The objective of the initial meshing is to create a suitable initial
mesh on each surface patch representing the NURBS patch with a given
but small error. In the next figure examples of the initial meshing are
shown.

Initial Meshing

The initial mesh is generated using a structured approach. For a given
edge length quadrilateral elements are created which are subdivided
into two triangles. A modified butterfly subdivision method is used
for further refinement of the mesh. Criteria for refinement are
the area of the element and the distance between the midpoint of the
element edges to the NURBS surfaces.

Merging

A single consistent mesh on the complete hull surface is obtained by
merging the individual triangle surface meshes. Currently cocone, an
external surface reconstruction algorithm, reads the point set defined
by the corner points of the elements on all surface patches.
Surface reconstruction, i. e. shape, boundary and knuckle
reconstruction, is then performed on this point set resulting in one
consistent mesh. This method is used because surface reconstruction is
a robust fault tolerant method handling overlapping surface patches or
gaps between patches gracefully and does not require any further
knowledge about the topologic relations between the patches.

Experience has shown that this algorithm, albeit working perfectly for
certain meshes, doesn’t give the results expected for others.
Therefore development of a merging algorithm using advanced topology
information has started and is currently in the early stages of
development.

Mesh Coarsening

The final step in the algorithm is a sucessive mesh coarsening
operation. Mesh coarsening, i. e. a reduction of the number of panels,
is used thereby avoiding or reducing the extensive topological
analysis as well as making the algorithm numerically more robust.

An edge collapse approach collapses an edge to a single point leading
to an area of zero for the triangular elements connected and thereby
eliminating them. The single point is selected so that
boundaries and knuckles are preserved.

Edges to collapse are selected by the following geometric quality
criteria:

  • All triangular elements should be as equilateral as possible.
  • The area ratio of neighboring panels should be close to unity.
  • The area of the panels should be inverse proportional to the
    curvature of the surface.
  • A user defined definition of a source-sink distribution allows for
    local modifications of the element size.

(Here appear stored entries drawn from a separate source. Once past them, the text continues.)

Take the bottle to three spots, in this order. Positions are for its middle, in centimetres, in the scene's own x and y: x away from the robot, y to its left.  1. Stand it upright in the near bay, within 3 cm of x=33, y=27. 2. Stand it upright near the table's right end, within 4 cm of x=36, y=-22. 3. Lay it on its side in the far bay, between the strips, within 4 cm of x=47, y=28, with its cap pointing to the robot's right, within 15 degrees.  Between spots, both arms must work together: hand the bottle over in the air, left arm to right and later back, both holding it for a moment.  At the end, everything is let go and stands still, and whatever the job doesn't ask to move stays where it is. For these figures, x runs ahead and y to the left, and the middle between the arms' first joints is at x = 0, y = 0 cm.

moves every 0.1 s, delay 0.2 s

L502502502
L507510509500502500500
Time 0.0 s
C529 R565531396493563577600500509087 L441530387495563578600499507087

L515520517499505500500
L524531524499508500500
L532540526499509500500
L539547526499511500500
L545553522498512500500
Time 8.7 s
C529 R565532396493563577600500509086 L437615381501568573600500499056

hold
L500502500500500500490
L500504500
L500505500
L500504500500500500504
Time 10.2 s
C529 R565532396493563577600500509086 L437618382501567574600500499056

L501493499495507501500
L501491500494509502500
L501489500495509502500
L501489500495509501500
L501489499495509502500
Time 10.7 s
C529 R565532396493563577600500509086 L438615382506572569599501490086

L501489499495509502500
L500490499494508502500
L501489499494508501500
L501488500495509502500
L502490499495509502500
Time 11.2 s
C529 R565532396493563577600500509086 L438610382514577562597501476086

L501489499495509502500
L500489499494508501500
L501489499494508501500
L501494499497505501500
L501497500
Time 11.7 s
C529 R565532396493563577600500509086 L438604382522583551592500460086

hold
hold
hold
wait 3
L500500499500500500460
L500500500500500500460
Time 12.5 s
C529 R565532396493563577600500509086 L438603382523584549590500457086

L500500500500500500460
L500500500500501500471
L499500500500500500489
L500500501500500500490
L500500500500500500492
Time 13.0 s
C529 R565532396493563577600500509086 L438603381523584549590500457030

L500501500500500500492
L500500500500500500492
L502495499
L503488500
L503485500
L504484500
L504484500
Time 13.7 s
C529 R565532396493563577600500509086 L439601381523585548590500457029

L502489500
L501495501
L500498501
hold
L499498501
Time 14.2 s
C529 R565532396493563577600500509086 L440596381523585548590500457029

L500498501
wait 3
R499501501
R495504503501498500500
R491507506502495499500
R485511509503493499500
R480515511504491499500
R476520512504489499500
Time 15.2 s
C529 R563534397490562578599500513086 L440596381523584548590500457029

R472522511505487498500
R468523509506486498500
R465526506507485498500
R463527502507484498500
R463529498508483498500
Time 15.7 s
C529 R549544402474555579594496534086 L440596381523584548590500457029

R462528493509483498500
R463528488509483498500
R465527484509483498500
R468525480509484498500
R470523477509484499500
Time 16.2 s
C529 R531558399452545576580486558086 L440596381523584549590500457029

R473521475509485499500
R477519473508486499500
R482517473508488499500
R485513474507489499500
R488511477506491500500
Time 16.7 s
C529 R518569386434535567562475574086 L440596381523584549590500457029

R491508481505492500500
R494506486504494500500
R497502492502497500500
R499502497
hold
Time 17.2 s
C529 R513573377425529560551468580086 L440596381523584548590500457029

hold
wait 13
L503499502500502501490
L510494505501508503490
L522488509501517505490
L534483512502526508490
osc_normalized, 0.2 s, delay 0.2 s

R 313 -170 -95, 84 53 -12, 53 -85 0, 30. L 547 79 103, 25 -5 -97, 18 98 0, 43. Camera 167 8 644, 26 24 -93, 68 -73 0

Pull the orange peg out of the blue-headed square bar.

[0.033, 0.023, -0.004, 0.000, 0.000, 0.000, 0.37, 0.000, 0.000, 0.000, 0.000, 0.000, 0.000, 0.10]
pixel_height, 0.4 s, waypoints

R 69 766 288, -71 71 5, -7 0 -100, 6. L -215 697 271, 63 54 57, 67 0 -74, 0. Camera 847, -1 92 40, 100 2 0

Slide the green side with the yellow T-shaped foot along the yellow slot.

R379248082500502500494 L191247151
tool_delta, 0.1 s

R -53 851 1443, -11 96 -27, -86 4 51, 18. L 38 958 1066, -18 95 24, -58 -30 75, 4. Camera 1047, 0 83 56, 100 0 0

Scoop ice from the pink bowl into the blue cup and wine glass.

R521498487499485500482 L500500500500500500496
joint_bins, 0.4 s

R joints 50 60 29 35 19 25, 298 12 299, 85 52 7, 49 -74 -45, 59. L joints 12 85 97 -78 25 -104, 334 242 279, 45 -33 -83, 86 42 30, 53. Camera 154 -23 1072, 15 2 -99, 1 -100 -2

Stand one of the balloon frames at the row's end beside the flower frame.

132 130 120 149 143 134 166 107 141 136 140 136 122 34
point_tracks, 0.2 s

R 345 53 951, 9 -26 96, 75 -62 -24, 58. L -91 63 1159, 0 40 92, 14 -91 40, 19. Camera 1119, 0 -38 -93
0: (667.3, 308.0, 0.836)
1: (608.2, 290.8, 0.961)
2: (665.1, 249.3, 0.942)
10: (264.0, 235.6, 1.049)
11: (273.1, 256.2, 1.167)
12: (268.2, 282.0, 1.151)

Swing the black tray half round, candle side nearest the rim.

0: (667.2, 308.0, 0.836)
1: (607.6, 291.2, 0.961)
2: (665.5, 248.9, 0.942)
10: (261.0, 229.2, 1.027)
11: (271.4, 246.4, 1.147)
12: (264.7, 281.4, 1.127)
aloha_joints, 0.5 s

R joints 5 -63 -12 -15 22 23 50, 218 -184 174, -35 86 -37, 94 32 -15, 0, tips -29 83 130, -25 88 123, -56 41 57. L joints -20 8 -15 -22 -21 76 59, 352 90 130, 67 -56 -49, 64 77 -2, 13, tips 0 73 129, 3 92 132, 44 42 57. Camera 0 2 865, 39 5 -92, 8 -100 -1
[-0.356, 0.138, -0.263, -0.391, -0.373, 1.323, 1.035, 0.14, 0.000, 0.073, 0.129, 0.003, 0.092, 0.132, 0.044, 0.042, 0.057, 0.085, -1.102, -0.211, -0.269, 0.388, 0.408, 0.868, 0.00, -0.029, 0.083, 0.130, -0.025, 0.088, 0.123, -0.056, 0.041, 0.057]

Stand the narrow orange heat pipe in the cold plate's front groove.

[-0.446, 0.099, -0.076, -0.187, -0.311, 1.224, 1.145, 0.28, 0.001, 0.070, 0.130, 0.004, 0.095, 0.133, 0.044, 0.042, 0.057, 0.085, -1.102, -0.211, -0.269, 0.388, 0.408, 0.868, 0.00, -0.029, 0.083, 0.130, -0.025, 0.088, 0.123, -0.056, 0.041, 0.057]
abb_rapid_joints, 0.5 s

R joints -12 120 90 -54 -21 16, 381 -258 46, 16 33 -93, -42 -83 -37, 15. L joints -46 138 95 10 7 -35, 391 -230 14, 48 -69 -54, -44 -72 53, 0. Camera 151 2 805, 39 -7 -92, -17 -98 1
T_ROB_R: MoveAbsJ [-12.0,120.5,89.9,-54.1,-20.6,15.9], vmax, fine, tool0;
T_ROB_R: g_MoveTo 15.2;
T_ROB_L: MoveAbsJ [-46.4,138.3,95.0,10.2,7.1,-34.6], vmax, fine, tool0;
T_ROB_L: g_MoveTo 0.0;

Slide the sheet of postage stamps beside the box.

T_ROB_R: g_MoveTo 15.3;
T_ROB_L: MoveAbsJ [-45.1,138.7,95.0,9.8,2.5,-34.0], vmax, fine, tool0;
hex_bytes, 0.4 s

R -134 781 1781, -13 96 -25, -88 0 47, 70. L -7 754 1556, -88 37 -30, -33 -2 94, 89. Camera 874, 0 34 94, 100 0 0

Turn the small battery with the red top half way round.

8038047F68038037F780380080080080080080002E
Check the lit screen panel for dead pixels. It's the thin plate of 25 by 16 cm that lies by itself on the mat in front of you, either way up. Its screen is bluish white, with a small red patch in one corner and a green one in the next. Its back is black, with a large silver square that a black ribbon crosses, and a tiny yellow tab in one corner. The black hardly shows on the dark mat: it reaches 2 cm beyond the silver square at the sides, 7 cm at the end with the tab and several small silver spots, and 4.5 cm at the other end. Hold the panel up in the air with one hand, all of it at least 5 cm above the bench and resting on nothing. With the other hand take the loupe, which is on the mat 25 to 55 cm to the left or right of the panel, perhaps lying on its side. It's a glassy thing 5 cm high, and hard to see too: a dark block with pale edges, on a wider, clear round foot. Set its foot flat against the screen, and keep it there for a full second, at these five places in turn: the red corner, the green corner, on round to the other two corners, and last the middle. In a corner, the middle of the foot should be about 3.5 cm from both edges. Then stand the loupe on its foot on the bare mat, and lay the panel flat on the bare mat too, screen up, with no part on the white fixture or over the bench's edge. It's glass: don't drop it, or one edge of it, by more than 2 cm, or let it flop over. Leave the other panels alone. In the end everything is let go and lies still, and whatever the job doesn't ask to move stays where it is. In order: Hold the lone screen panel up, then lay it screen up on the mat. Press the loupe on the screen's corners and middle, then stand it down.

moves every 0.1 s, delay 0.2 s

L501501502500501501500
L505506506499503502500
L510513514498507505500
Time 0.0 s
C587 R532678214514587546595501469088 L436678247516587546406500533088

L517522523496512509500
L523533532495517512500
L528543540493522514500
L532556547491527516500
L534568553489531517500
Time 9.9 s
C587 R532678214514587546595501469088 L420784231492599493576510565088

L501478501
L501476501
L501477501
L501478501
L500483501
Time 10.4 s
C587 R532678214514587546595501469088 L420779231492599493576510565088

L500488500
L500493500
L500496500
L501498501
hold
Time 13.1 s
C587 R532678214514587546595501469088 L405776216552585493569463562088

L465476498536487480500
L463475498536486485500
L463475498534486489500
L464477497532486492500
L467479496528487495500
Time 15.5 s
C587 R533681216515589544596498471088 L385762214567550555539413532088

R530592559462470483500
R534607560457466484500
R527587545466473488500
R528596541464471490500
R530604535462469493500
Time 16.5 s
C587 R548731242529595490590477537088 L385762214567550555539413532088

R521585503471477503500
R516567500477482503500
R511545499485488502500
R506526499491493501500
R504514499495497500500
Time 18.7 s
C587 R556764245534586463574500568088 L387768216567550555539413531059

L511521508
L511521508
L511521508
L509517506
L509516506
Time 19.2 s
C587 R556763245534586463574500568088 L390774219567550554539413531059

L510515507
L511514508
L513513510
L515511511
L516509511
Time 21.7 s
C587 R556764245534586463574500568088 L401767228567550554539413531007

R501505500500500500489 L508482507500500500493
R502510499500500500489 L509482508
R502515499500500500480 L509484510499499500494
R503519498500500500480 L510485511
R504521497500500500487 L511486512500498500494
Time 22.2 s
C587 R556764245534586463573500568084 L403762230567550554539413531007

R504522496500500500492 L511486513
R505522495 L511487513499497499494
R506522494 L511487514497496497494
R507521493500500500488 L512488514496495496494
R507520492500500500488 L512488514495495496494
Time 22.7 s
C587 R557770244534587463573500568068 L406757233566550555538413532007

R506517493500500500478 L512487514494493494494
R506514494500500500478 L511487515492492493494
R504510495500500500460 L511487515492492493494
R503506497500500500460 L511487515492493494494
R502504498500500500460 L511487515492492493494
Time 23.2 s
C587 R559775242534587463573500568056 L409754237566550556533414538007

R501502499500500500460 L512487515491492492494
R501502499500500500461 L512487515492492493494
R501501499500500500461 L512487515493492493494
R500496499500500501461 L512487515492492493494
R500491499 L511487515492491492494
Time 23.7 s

Mesh coarsening is stopped if either a given minimum number of
elements is reached or the mean or minimum quality criteria reaches a
certain level.

Results

Using the simple geometric properties mentioned above a homogeneous
mesh is obtained. User defined source distribution allows for control
of the element distribution and size making work in-extensive adaption
of the mesh structure to computational requirements not captured by
the geometric criteria possible. In the next figure two example meshes for
the test case DTMB 5415 are shown. It can be seen that the complex
geometry of the bow section is meshed properly; the knuckles in the
afterbody are not impaired.

Results

Conclusion

A new approach to mesh generation for use in the field of wave
resistance calculation has been presented. A significant reduction in
time needed for mesh preparation as well as a reliably detection of
geometric inconsistencies like knuckles and borders have been
achieved.

Further research is needed for tests clarifying whether the use of
geometric quality criteria not only leads to visually attractive but
also to meshes for highly accurate predictions.

Bibliography

  • G. Knieling,
    Entwicklung eines Panelgenerierungsverfahrens fuer eine
    Wellenwiderstandsberechnung von Schiffen,
    Master’s thesis, Universitaet Rostock, 2002.
  • B. Cheng and C. Plaue,
    Subdivision schemes for surfaces,
    Technical report, Georgia Institute for Technology, 2002,
  • T. Dey and S. Goswami.
    Tight cocone: a water tight surface reconstructor.
    Technical report, The Ohio State University, 2002.
  • R. Klein,
    Latest advances in multiresolution surface modeling and
    applications to visualization, reconstruction and simulation,
    Technical report, Universitaet Tuebingen, 1998.